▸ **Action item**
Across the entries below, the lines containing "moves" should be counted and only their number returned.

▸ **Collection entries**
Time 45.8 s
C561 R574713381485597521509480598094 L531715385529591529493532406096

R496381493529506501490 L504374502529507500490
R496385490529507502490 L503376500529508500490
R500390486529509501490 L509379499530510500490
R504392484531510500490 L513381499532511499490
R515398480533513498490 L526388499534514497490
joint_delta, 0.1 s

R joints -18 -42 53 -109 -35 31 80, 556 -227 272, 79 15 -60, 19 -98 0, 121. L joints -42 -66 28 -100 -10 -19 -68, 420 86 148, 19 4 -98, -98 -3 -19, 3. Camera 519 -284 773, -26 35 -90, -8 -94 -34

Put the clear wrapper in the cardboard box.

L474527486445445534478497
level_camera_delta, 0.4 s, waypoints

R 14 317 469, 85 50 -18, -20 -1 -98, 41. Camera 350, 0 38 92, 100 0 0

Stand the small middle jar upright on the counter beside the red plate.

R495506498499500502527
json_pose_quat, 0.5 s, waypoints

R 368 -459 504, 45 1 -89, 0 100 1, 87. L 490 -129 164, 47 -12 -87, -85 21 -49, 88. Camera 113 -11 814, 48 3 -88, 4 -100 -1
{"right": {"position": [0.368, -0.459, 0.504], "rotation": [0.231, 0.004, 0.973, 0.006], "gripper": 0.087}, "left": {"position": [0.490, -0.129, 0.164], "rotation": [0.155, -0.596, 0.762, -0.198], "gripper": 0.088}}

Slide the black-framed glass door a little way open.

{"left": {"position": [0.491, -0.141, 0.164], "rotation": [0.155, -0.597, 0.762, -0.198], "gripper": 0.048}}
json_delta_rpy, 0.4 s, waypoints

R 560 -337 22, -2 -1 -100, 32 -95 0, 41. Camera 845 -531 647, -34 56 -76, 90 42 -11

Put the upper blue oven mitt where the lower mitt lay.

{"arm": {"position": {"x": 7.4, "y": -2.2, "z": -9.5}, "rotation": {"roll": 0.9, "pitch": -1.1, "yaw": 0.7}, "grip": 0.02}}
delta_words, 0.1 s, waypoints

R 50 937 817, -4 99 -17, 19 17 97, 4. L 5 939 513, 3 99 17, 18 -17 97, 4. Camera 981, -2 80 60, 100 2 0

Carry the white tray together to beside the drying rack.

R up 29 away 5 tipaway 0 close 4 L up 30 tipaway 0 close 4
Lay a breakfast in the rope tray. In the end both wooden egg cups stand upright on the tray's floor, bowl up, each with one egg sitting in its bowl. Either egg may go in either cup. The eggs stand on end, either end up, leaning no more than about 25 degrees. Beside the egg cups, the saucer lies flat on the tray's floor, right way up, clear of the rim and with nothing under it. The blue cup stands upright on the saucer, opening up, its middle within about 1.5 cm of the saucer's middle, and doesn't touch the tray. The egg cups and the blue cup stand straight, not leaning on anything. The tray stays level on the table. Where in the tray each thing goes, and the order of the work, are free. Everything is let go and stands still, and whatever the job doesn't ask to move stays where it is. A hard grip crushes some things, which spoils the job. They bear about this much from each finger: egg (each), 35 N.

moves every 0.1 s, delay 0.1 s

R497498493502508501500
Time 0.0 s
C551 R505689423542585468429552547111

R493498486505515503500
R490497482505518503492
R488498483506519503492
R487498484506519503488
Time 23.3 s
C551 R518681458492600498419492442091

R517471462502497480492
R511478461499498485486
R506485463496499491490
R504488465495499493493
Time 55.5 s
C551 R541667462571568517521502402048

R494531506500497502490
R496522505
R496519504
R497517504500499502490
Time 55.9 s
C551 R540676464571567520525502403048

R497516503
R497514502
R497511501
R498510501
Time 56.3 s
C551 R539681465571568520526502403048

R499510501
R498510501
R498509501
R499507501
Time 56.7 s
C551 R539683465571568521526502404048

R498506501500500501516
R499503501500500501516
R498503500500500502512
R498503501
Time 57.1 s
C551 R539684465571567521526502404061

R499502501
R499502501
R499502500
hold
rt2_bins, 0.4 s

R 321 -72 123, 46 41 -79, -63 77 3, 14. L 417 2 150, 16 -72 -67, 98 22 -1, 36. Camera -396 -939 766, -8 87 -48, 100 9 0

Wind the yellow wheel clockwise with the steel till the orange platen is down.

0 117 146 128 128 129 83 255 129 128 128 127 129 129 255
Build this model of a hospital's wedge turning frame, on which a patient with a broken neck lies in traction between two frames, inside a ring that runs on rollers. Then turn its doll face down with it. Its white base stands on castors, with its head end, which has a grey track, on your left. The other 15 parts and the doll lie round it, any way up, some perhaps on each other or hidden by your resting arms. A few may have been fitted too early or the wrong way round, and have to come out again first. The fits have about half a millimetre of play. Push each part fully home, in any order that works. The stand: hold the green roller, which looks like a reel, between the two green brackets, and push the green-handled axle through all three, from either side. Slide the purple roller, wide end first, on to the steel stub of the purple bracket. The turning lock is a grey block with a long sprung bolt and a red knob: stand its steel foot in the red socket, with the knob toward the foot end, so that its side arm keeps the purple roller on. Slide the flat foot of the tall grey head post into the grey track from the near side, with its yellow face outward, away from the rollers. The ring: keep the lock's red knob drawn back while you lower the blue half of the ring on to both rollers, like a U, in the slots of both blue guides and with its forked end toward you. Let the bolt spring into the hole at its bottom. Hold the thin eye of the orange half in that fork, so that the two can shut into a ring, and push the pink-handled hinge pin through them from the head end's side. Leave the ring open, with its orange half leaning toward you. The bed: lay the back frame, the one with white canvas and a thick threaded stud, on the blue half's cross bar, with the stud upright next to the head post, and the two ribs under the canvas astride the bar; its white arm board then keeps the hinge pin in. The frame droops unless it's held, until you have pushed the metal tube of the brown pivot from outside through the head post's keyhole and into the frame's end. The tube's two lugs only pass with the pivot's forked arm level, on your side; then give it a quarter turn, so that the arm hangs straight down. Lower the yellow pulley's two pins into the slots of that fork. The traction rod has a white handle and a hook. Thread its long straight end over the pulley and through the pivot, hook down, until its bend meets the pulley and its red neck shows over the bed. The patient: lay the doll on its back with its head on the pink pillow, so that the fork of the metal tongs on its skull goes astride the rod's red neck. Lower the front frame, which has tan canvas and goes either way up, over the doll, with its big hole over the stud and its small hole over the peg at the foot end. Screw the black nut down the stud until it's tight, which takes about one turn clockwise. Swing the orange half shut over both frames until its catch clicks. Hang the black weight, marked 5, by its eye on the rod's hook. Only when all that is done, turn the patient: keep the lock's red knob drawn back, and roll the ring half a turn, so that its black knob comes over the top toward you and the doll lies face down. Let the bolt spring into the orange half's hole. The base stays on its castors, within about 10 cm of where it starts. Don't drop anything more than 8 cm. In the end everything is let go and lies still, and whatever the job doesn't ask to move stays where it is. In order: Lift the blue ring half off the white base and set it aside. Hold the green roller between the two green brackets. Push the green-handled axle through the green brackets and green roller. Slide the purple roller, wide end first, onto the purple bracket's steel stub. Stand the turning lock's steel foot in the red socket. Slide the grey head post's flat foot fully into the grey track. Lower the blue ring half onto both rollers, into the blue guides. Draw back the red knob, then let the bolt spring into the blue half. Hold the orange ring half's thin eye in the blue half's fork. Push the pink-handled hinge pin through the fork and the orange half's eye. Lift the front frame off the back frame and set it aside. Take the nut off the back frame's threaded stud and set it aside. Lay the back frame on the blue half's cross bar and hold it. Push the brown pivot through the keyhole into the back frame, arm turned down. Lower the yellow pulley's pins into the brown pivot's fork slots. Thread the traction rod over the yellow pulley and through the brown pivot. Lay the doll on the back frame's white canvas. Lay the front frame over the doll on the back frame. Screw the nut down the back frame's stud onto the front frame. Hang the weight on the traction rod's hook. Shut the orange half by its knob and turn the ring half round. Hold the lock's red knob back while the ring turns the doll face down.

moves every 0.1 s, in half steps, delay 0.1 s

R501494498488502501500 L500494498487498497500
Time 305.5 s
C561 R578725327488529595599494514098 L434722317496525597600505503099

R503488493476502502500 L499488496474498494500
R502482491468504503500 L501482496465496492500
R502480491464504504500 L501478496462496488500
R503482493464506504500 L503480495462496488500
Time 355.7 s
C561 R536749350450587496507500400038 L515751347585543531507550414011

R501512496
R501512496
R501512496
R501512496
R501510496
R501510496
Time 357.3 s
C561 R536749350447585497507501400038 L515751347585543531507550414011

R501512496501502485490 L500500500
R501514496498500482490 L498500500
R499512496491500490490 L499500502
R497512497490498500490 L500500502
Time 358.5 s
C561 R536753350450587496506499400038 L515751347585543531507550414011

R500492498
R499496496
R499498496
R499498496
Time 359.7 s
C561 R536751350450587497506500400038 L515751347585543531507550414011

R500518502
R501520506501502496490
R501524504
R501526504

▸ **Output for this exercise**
2